Violenza sulle donne: la fotografia della situazione pugliese – Lo Stradone

Violenza sulle donne: la fotografia della situazione pugliese

Nella fotografia pugliese il fenomeno della violenza sulle donne appare trasversale, con una incidenza più alta nelle fasce comprese tra i 40 e i 49 anni (32,2%) e i 30-39 anni (25,8%). Ma il titolo di studio e soprattutto la condizione lavorativa influenzano notevolmente il quadro d’assieme.

Il 60% infatti del totale delle donne prese in carico dai Centri Antiviolenza corrisponde all’identikit di donna casalinga e non occupata, o con una occupazione precaria. Una condizione economica che non garantendo una fonte di reddito certa si riverbera sulla loro capacità di spezzare le catene, dire basta e denunciare, specie quando accanto a loro ci sono figli, disabili e genitori anziani da accudire.
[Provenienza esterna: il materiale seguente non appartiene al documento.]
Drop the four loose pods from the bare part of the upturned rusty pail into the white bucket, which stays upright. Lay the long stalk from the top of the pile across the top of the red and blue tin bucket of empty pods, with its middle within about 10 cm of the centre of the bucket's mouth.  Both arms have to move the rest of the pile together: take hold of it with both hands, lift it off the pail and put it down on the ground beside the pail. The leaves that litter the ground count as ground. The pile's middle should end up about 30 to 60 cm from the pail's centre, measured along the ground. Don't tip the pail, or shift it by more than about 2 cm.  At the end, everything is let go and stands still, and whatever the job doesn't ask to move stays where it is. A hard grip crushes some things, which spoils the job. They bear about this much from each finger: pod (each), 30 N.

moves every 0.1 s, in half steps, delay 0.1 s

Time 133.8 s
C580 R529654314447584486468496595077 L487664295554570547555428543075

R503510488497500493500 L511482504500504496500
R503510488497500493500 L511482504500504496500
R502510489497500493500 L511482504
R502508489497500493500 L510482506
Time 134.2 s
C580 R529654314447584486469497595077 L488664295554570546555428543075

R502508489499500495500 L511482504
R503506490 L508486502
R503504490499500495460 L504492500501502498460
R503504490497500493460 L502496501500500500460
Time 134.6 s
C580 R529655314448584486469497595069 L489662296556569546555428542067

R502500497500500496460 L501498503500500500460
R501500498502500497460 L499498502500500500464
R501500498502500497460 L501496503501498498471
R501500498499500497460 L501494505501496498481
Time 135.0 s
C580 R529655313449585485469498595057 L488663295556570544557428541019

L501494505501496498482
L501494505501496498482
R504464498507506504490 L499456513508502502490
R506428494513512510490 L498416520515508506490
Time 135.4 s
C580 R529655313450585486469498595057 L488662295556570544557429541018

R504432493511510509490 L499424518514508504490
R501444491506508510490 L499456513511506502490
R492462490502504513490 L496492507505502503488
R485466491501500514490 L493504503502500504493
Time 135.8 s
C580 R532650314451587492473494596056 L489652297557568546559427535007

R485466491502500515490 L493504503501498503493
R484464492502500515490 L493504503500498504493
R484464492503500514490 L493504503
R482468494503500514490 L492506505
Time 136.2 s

E gli aguzzini sono spesso coloro che vivono con le donne in una condizione di “relazione affettiva”, agita fra le mura di casa o comunque in famiglia da uomini con cui le donne sono state o sono ancora in relazione.

Donne che subiscono violenza psicologica, fisica, economica dai loro partner per l’82% dei casi, a volte vittime due volte perché “dipendenti” da altri uomini datori di lavoro aguzzini (7,3%).

La denuncia e l’educazione affettiva restano armi ancora troppo deboli per via di una serie di difficoltà che le donne registrano sulla loro pelle.

Tempi lunghi nei procedimenti, situazioni di vittimizzazione secondaria spesso legate ai percorsi giudiziari per l’affidamento dei figli, percezione di scarsa protezione, e una condizione lavorative fragile se non del tutto inesistente.

Su questo abbiamo voluto lavorare – dicono Giovanni D’Arcangelo, segretario generale della CGIL di Taranto e Gennaro Oliva, coordinatore provinciale della UIL creando una rete territoriale e a due anni di distanza dal Protocollo firmato a livello regionale, provando a rendere operativo, pratico, l’obiettivo di essere sostegno reale per le donne contro questo aberrante e vergognoso fenomeno”.